STR-21G-S2 Solar Monitoring Systems
EKO’s new solar Monitoring System, the STR-21G-S2, is a dedicated sensor system to perform the most accurate solar radiation measurements of the three solar radiation components (Direct, Diffuse and Global). It can be easily integrated to any DAQ system, which has multiple analog or digital inputs. With the standard sun-position sensor and GPS receiver built inside the sun tracker the system, set-up will be quick and easy.
The system is based on the STR-21G Sun tracker with a new shading disk assembly which can be mounted on one arm of the tracker. In combination with the new generation MS-80 Secondary standard pyranometer and MS-57 First class pyrheliometer, the STR-21G-S2 is the most “high end” sensor system for solar energy research.
The STR-21G-S2 system can be freely configured to measure the required Solar radiation components in the most accurate way. Hence, a cost-effective solution can be created for every application. In harsh climate environments, the MV-01 ventilator & heater can be deployed. The MS-57 pyrheliometer has a heated front window to avoid condensation and ice which can affect the measurements.

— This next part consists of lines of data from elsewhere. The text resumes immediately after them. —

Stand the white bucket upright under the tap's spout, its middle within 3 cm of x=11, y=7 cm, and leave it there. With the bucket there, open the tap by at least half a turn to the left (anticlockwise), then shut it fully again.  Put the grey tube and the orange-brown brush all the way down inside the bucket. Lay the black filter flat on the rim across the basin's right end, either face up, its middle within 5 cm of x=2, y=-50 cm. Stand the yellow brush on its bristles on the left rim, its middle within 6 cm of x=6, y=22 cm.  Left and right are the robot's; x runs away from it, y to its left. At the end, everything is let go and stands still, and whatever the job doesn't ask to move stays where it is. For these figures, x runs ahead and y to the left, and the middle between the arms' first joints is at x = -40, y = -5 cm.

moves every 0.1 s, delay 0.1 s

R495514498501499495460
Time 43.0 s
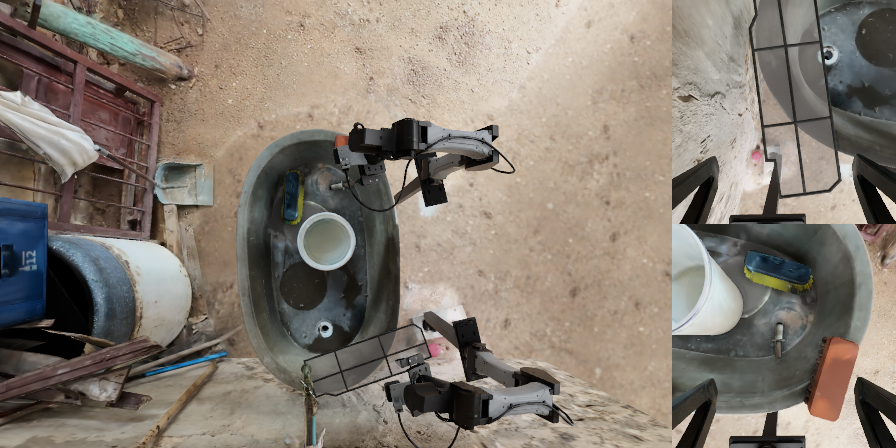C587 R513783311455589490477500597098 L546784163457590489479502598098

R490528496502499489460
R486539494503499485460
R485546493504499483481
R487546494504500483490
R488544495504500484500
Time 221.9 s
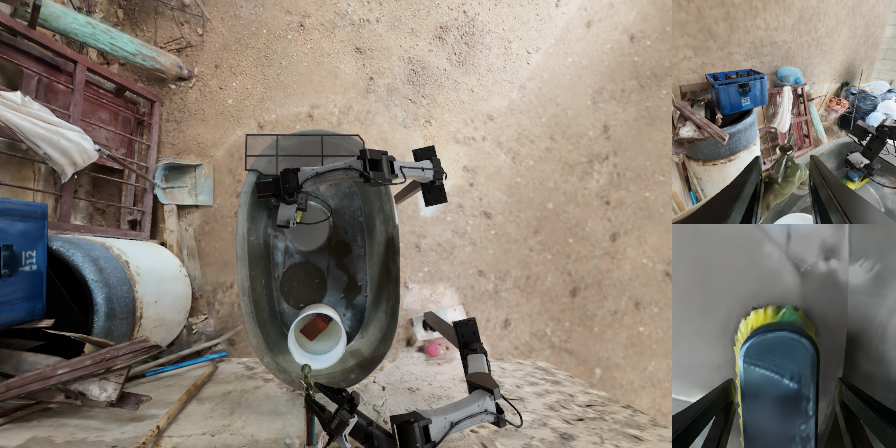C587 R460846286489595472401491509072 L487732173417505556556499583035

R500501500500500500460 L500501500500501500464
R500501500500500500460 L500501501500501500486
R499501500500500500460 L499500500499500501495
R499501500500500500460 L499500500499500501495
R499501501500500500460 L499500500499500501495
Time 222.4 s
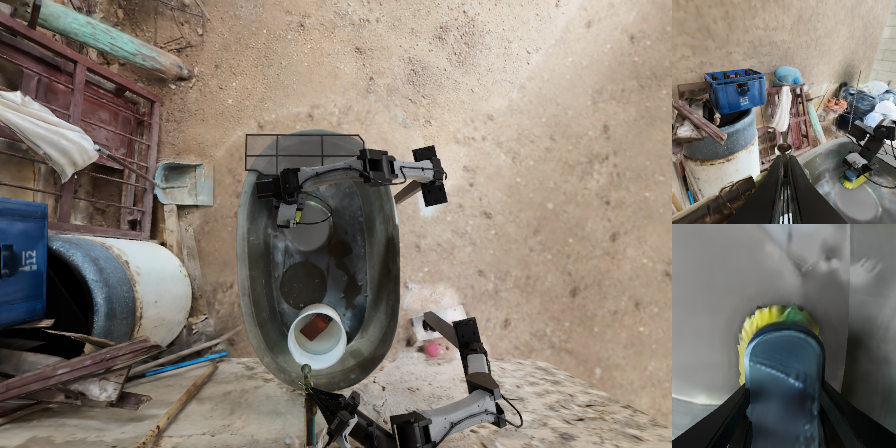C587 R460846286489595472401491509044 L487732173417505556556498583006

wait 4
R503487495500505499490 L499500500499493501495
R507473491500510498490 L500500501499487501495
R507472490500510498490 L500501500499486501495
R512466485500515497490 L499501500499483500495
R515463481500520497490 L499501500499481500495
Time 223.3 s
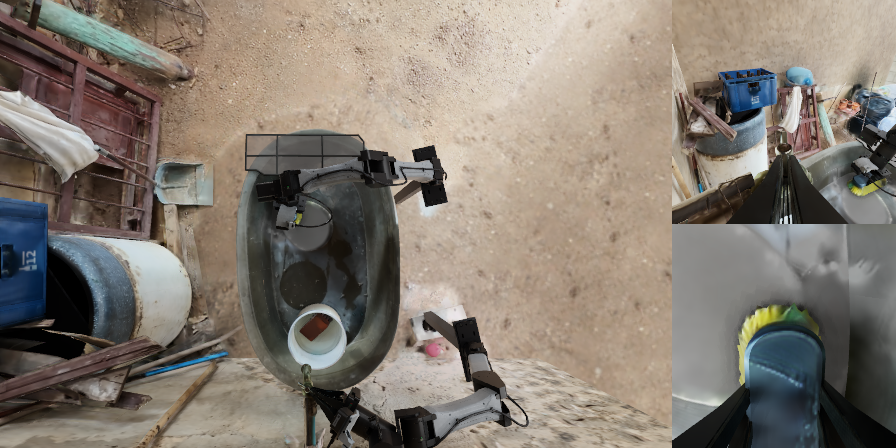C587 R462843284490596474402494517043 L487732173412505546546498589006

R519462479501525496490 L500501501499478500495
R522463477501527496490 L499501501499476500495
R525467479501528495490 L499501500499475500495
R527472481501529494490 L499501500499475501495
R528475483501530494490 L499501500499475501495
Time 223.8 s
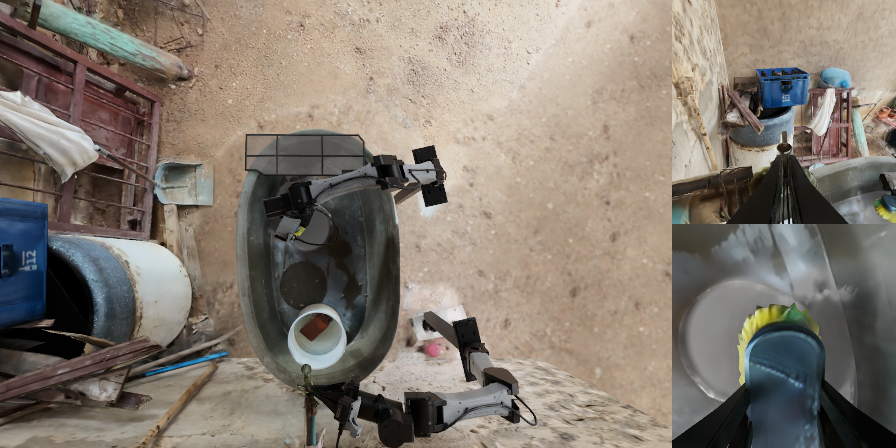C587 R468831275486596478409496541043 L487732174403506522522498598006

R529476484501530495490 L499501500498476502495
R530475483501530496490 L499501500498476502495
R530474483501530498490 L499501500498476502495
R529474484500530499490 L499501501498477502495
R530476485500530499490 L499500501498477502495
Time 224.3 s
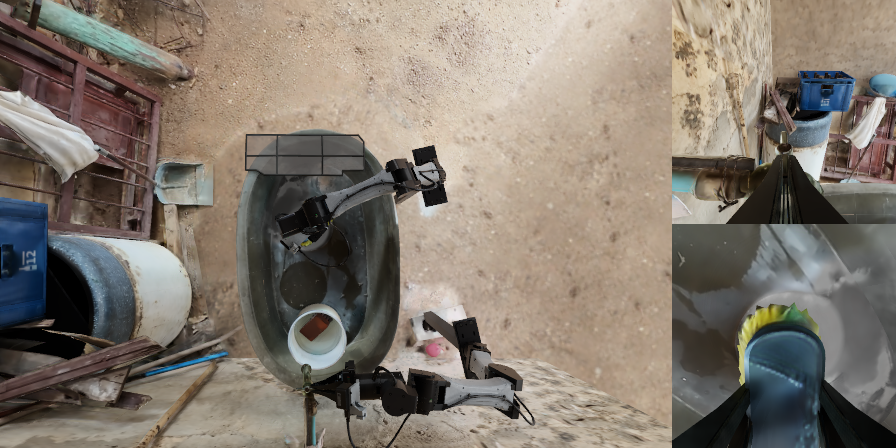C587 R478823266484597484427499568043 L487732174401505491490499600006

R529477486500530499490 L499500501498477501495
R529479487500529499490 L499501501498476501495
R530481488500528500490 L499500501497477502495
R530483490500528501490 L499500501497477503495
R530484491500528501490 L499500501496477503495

Global radiation can be composed by the sum of the cosine weighted direct and diffuse. This way the sun tracker with pyrheliometer and shaded pyranometer can provide all three Solar radiation components. The addition of the MS-80 for GHI measurements, data can be verified by comparing the measured values to the calculated GHI. Unique to the system, EKO’s radiometers have the ability to sample much faster than traditional solar sensors. Faster sample rates allow the sensor to ‘catch’ more accurately the peak irradiance value under variable atmospheric conditions and lower the measurement uncertainty of one-minute average values.
Applications and uses
Photovoltaic energy production
Solar radiation is not only the driving force behind the Earth’s weather phenomena, it also drives photovoltaic energy production. One day of solar energy received by the Earth exceeds the amount of worldwide energy consumption per year. Exploring this merely inexhaustible source of energy – either by direct transformation of radiant energy into electricity or by indirect energy production via wind, waves, etc. – seems to be the obvious way to go. In this context solar radiation measurements are of primary interest for applications like site-specific solar resource assessments, PV performance evaluation, solar resource forecasting, and so on. However, as with most real-world measurement systems, the difficulties are in the details. Reliable and accurate radiation measurements need some knowledge and attention: think of environmental influences (wind, rain/snow, soling), re-calibration (bi-annually), not to mention data processing, spectral effects, etc. The remaining part of this article intends to give you some background information and best-practice recommendations.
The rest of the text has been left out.